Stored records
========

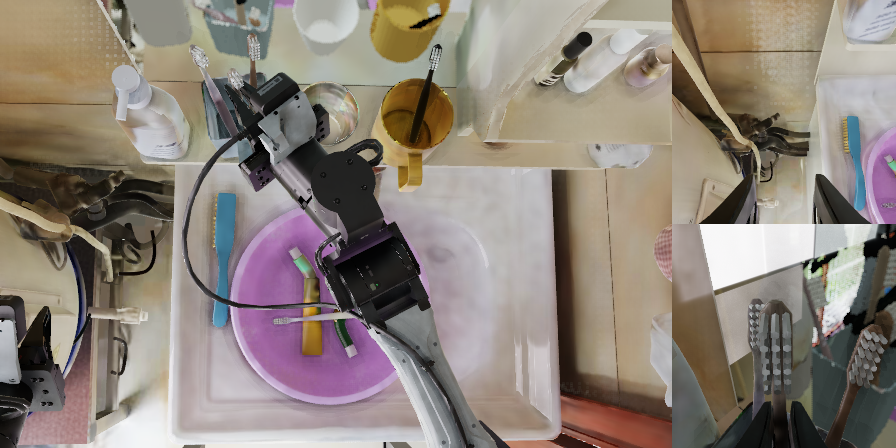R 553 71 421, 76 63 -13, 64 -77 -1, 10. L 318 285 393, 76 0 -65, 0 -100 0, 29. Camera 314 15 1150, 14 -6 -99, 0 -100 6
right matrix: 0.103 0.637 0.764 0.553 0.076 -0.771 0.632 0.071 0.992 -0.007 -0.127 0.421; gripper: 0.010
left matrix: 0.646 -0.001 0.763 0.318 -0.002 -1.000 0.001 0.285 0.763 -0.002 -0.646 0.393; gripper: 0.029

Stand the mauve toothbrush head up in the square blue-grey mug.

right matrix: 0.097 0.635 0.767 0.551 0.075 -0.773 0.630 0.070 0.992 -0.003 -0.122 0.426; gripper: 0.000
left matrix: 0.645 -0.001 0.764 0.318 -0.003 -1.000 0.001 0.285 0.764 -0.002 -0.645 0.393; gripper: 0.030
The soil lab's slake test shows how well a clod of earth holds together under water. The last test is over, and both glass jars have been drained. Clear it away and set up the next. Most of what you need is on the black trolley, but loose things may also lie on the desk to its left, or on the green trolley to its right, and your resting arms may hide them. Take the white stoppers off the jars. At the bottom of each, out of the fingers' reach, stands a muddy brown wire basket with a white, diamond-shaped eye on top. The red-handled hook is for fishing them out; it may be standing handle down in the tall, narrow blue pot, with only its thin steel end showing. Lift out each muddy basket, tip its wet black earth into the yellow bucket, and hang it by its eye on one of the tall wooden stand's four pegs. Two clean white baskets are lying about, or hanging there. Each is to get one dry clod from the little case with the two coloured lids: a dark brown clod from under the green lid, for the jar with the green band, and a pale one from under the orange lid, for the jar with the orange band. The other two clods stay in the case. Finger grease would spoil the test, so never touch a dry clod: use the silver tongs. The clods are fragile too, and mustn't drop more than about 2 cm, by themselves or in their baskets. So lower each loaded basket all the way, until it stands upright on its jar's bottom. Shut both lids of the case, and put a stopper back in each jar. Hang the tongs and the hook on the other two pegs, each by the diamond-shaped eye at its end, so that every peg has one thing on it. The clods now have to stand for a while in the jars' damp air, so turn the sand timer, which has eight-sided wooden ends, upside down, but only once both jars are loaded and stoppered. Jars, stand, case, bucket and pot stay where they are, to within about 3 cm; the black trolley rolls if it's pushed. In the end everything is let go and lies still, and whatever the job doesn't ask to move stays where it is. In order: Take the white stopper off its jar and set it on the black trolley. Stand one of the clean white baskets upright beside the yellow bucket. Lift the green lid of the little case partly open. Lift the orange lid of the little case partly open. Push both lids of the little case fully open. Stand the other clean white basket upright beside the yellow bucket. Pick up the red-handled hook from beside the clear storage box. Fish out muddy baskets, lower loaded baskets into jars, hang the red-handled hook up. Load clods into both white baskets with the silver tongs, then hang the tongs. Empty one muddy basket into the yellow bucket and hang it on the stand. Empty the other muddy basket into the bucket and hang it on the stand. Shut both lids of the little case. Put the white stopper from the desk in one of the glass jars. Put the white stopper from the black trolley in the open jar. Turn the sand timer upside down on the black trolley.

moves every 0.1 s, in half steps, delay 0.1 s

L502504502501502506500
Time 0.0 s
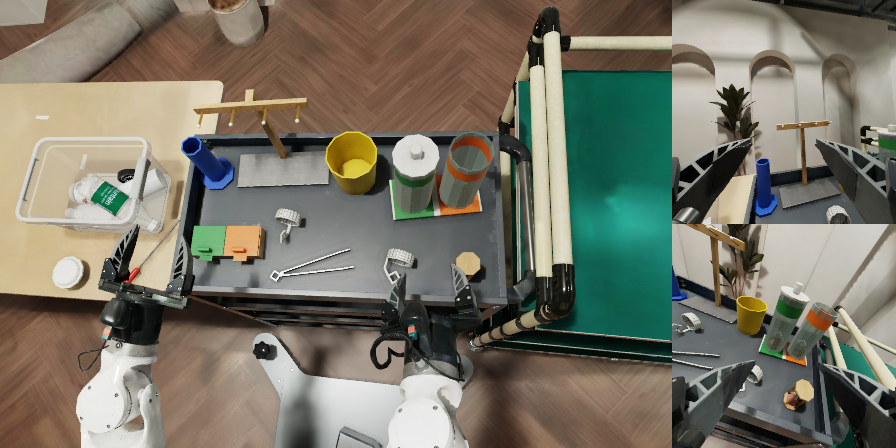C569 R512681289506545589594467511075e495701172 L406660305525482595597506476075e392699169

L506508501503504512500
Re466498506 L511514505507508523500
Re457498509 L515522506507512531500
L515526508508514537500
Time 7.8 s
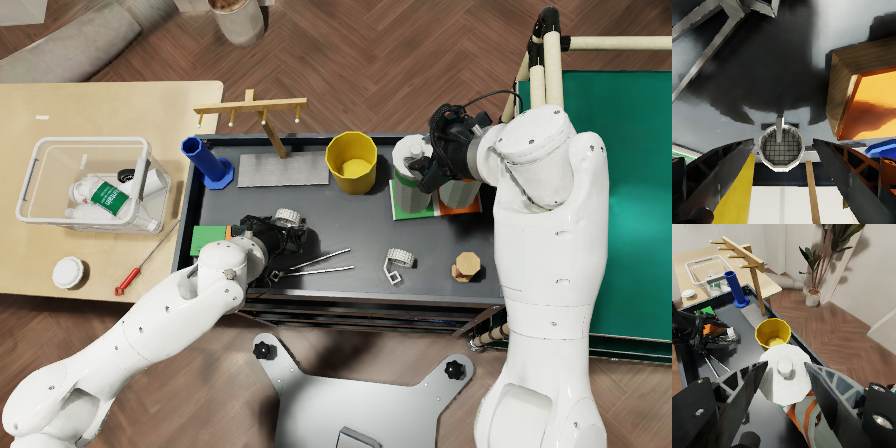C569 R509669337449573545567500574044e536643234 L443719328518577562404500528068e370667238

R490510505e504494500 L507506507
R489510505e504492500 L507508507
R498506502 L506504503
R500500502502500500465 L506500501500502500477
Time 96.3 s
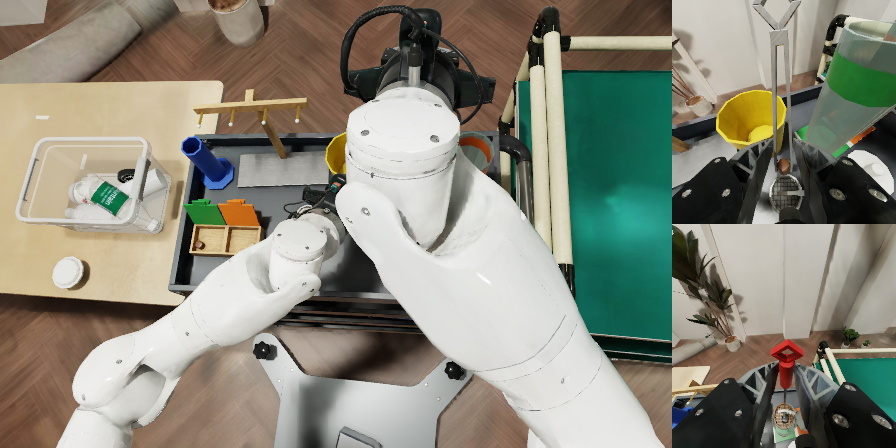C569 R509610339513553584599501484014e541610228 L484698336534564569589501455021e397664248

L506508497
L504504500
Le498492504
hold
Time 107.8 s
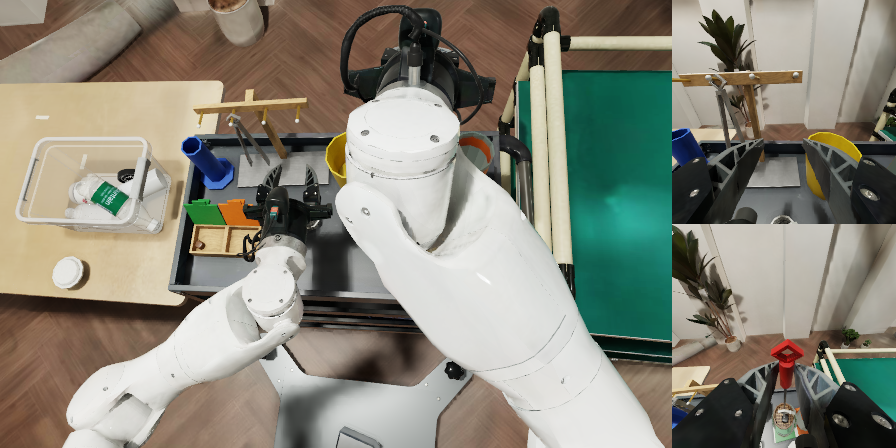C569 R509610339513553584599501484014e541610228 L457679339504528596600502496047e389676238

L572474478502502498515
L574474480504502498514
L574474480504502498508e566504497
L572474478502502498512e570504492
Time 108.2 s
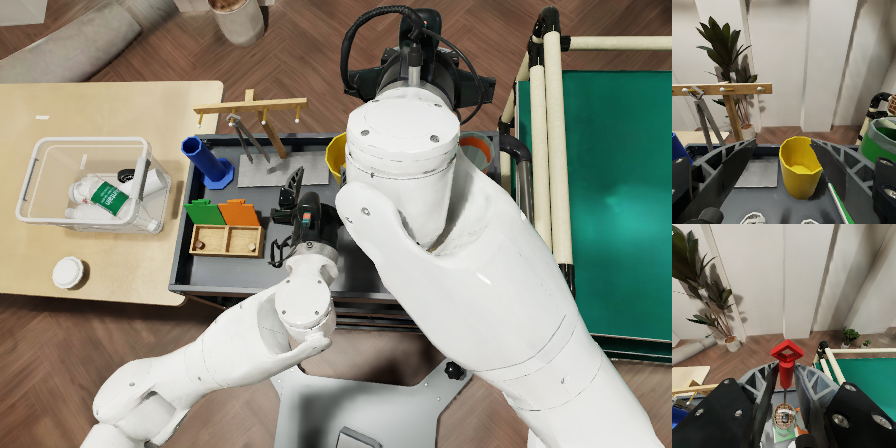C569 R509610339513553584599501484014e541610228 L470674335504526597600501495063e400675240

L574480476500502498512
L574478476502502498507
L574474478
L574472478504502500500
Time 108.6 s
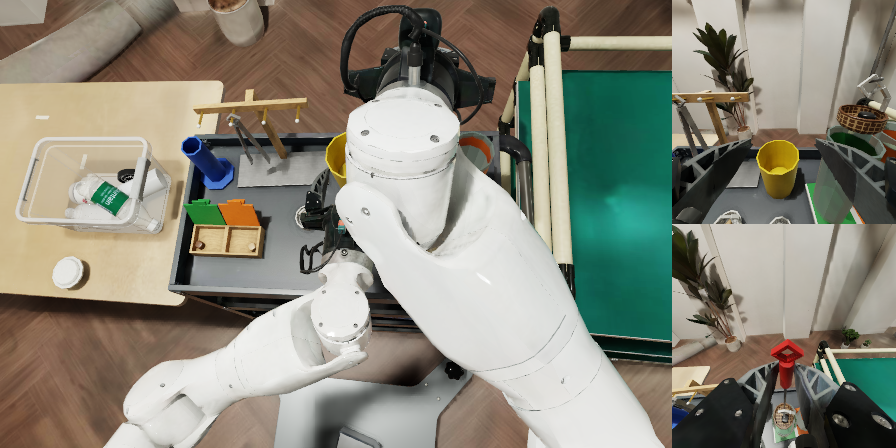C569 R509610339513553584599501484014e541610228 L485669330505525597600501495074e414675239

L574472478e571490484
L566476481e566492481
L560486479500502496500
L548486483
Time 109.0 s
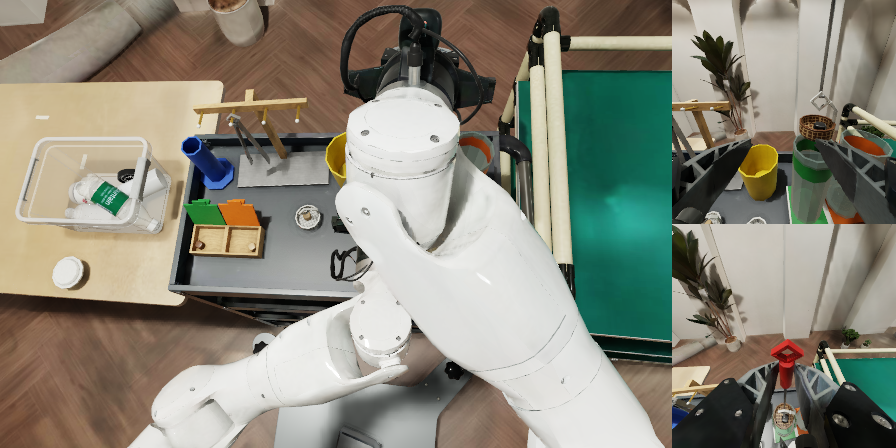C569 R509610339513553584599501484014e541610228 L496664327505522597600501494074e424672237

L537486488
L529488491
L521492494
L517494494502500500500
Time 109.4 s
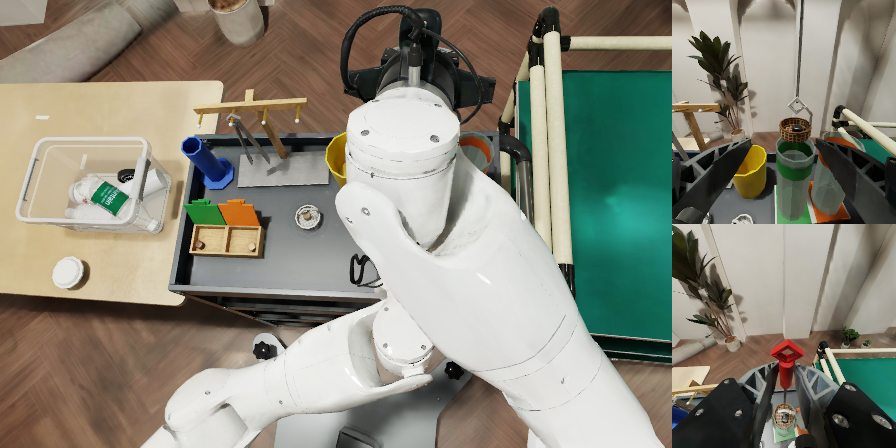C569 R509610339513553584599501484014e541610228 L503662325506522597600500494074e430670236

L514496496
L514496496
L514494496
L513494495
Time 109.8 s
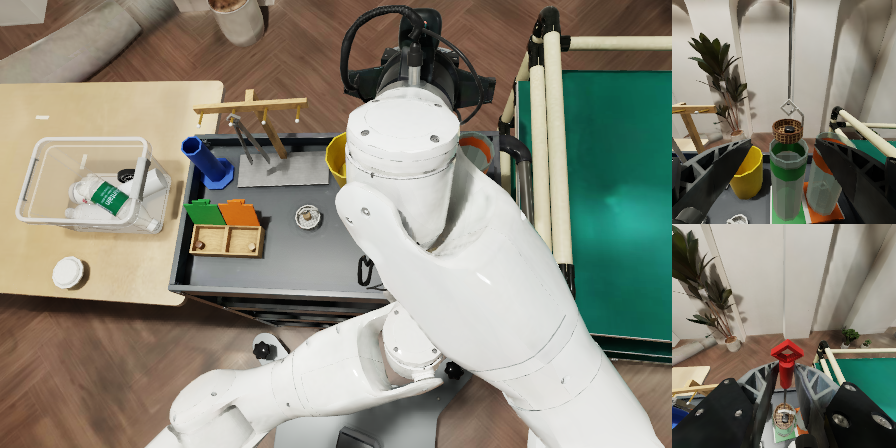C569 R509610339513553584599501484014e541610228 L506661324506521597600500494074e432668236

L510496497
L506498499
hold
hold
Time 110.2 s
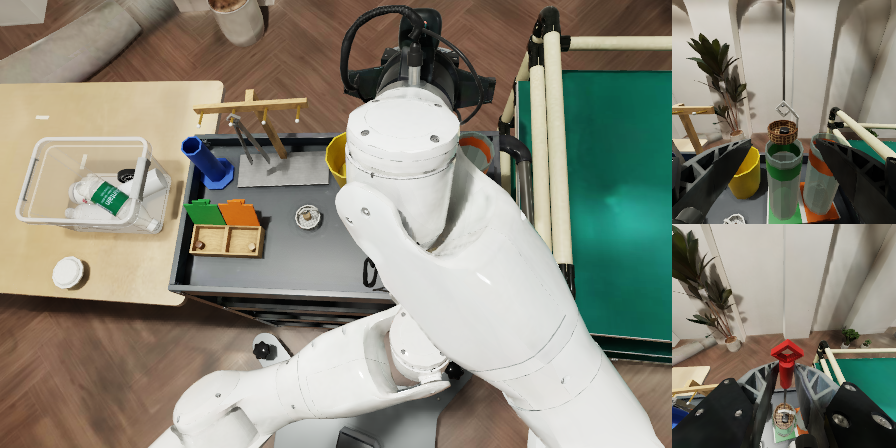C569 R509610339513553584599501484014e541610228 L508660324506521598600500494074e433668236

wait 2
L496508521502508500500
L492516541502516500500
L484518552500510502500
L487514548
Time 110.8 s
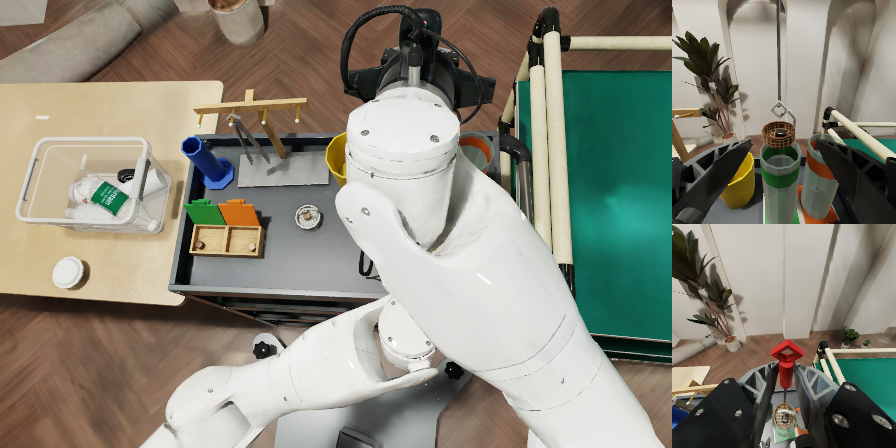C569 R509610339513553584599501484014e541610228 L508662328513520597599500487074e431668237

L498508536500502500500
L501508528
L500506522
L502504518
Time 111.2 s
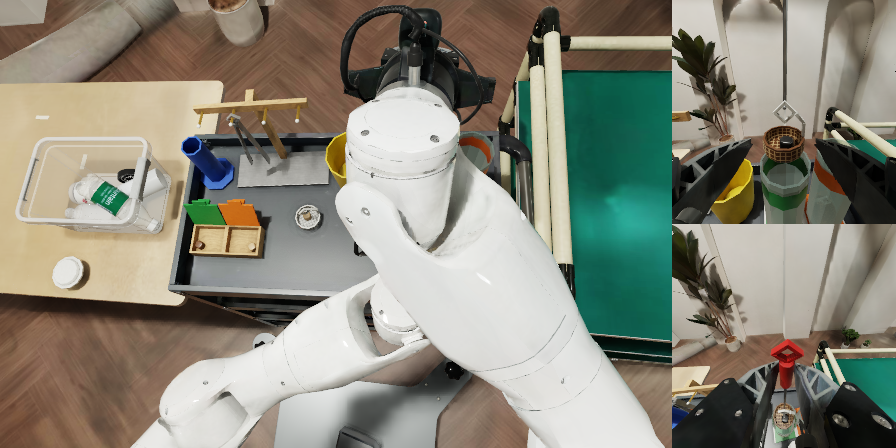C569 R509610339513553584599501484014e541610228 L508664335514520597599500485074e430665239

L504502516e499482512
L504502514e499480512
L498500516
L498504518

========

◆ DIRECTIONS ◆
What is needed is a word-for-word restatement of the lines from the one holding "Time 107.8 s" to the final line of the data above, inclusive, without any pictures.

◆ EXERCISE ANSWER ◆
Time 107.8 s
C569 R509610339513553584599501484014e541610228 L457679339504528596600502496047e389676238

L572474478502502498515
L574474480504502498514
L574474480504502498508e566504497
L572474478502502498512e570504492
Time 108.2 s
C569 R509610339513553584599501484014e541610228 L470674335504526597600501495063e400675240

L574480476500502498512
L574478476502502498507
L574474478
L574472478504502500500
Time 108.6 s
C569 R509610339513553584599501484014e541610228 L485669330505525597600501495074e414675239

L574472478e571490484
L566476481e566492481
L560486479500502496500
L548486483
Time 109.0 s
C569 R509610339513553584599501484014e541610228 L496664327505522597600501494074e424672237

L537486488
L529488491
L521492494
L517494494502500500500
Time 109.4 s
C569 R509610339513553584599501484014e541610228 L503662325506522597600500494074e430670236

L514496496
L514496496
L514494496
L513494495
Time 109.8 s
C569 R509610339513553584599501484014e541610228 L506661324506521597600500494074e432668236

L510496497
L506498499
hold
hold
Time 110.2 s
C569 R509610339513553584599501484014e541610228 L508660324506521598600500494074e433668236

wait 2
L496508521502508500500
L492516541502516500500
L484518552500510502500
L487514548
Time 110.8 s
C569 R509610339513553584599501484014e541610228 L508662328513520597599500487074e431668237

L498508536500502500500
L501508528
L500506522
L502504518
Time 111.2 s
C569 R509610339513553584599501484014e541610228 L508664335514520597599500485074e430665239

L504502516e499482512
L504502514e499480512
L498500516
L498504518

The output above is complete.